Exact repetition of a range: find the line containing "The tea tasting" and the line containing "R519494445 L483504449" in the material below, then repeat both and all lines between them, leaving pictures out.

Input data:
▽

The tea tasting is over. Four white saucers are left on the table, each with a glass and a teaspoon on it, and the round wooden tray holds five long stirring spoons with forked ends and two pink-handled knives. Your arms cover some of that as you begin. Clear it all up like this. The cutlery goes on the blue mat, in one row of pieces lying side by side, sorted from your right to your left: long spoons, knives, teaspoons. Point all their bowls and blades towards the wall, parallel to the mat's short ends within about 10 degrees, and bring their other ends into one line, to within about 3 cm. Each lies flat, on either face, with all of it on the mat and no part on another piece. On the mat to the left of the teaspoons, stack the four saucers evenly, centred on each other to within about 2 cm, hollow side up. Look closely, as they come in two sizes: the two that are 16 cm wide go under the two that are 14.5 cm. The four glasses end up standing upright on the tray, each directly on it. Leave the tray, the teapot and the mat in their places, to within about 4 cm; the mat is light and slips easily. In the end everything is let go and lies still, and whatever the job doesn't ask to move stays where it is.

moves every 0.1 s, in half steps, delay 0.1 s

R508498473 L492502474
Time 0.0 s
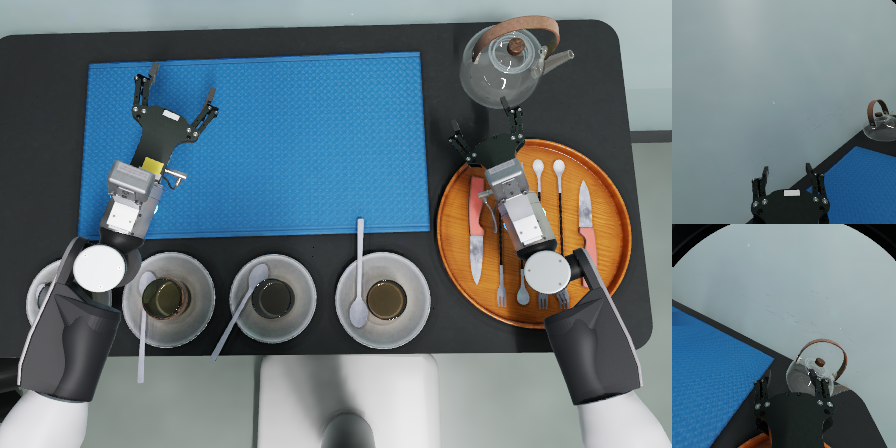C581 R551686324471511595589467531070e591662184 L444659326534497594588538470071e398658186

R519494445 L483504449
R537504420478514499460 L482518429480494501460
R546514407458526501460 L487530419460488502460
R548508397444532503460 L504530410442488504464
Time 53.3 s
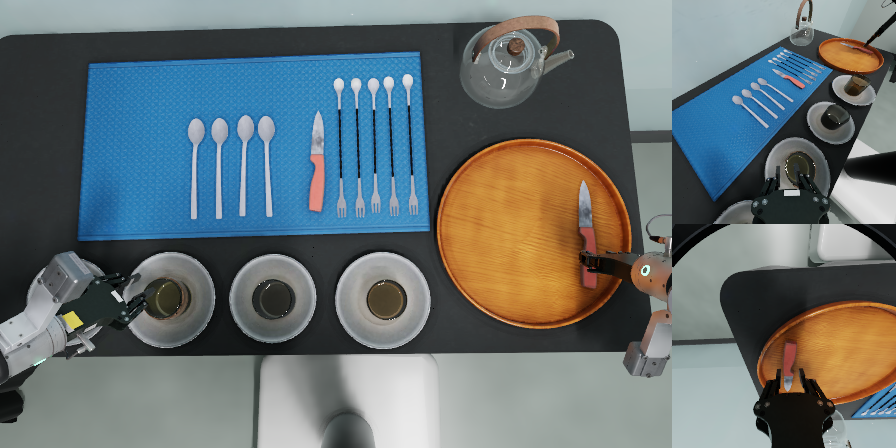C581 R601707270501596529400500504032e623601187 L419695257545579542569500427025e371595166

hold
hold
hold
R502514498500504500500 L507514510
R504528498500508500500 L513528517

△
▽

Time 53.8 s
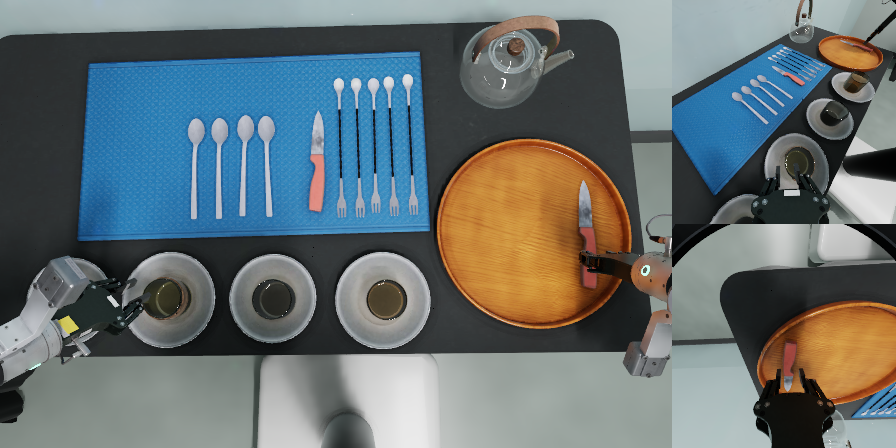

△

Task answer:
The tea tasting is over. Four white saucers are left on the table, each with a glass and a teaspoon on it, and the round wooden tray holds five long stirring spoons with forked ends and two pink-handled knives. Your arms cover some of that as you begin. Clear it all up like this. The cutlery goes on the blue mat, in one row of pieces lying side by side, sorted from your right to your left: long spoons, knives, teaspoons. Point all their bowls and blades towards the wall, parallel to the mat's short ends within about 10 degrees, and bring their other ends into one line, to within about 3 cm. Each lies flat, on either face, with all of it on the mat and no part on another piece. On the mat to the left of the teaspoons, stack the four saucers evenly, centred on each other to within about 2 cm, hollow side up. Look closely, as they come in two sizes: the two that are 16 cm wide go under the two that are 14.5 cm. The four glasses end up standing upright on the tray, each directly on it. Leave the tray, the teapot and the mat in their places, to within about 4 cm; the mat is light and slips easily. In the end everything is let go and lies still, and whatever the job doesn't ask to move stays where it is.

moves every 0.1 s, in half steps, delay 0.1 s

R508498473 L492502474
Time 0.0 s
C581 R551686324471511595589467531070e591662184 L444659326534497594588538470071e398658186

R519494445 L483504449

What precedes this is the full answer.